Einde inhoudsopgave
Verordening (EU) nr. 596/2014 betreffende marktmisbruik en intrekking Richtlijn 2003/6/EG, enz. (Verordening marktmisbruik)
Artikel 16 Preventie en opsporing van marktmisbruik
Geldend
Geldend vanaf 02-07-2014
- Bronpublicatie:
16-04-2014, PbEU 2014, L 173 (uitgifte: 12-06-2014, regelingnummer: 596/2014)
- Inwerkingtreding
02-07-2014
- Bronpublicatie inwerkingtreding:
16-04-2014, PbEU 2014, L 173 (uitgifte: 12-06-2014, regelingnummer: 596/2014)
- Vakgebied(en)
Financieel recht / Europees financieel recht
Financieel recht / Financieel toezicht (juridisch)
1.
Marktexploitanten en beleggingsondernemingen die een handelsplatform exploiteren, dienen doeltreffende regelingensystemen en procedures in te stellen en te handhaven gericht op de preventie en opsporing van handel met voorwetenschap, marktmanipulatie en van pogingen om te handelen met voorwetenschap en marktmanipulatie te plegen overeenkomstig de artikelen 31 en 54 van Richtlijn 2014/65/EU.
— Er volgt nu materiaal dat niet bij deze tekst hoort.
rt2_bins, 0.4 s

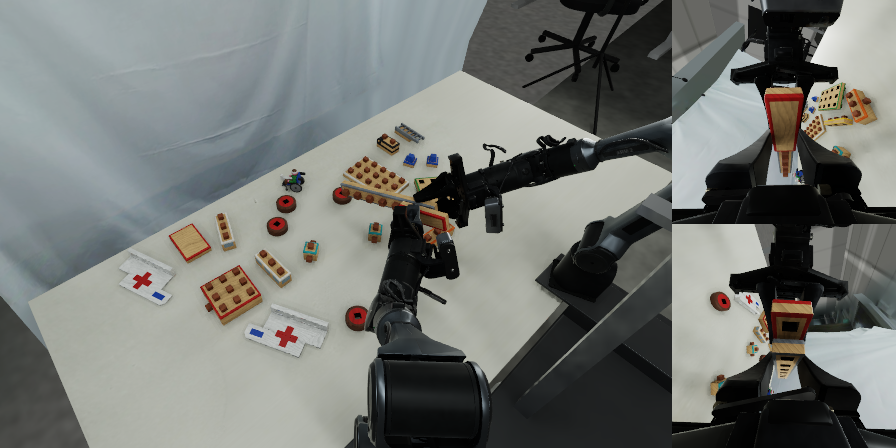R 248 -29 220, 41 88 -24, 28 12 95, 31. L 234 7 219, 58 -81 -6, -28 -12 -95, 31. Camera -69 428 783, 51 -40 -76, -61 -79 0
Iedere in de eerste alinea bedoelde persoon stelt de bevoegde autoriteit onverwijld in kennis van orders en transacties, alsmede alle annuleringen of wijzigingen daarvan, die als handel met voorwetenschap of marktmanipulatie, of als poging tot het plegen van handel met voorwetenschap of marktmanipulatie zouden kunnen worden aangemerkt.
2.
Iedere persoon die beroepshalve transacties met betrekking tot financiële instrumenten tot stand brengt of uitvoert, stelt doeltreffende regelingen, systemen en procedures in voor de opsporing en melding van verdachte orders en transacties, en onderhoudt deze. Wanneer die persoon een redelijk vermoeden heeft dat een order of transactie met betrekking tot enigerlei financieel instrument, al dan niet op een handelsplatform geplaatst of uitgevoerd, mogelijk handel met voorwetenschap, marktmanipulatie of een poging tot handel met voorwetenschap of marktmanipulatie inhoudt, stelt hij de in lid 3 bedoelde bevoegde autoriteit daar onverwijld van in kennis.
3.
Onverminderd het bepaalde in artikel 22 zijn personen die beroepshalve transacties tot stand brengen of uitvoeren, onderworpen aan de meldingsvoorschriften van de lidstaat waar zij geregistreerd zijn of waar hun hoofdkantoor is gelegen, of, ingeval het een bijkantoor betreft, de lidstaat waar het bijkantoor zich bevindt. De melding wordt gericht aan de bevoegde autoriteit van die lidstaat.
4.
De in lid 3 bedoelde bevoegde autoriteiten die een melding van verdachte orders en transacties ontvangen, geven deze informatie onmiddellijk doorgeven aan de bevoegde autoriteiten van de betrokken gereglementeerde handelsplatforms.
5.
Teneinde de consistente harmonisatie van dit artikel zeker te stellen, ontwikkelt ESMA ontwerpen van technische reguleringsnormen ter bepaling van:
- a)
passende regelingen, systemen en procedures waarmee personen aan de voorschriften van de leden 1 en 2 voldoen, en
- b)
de meldingsmodellen die personen dienen te gebruiken om aan de voorschriften van de leden 1 en 2 te voldoen.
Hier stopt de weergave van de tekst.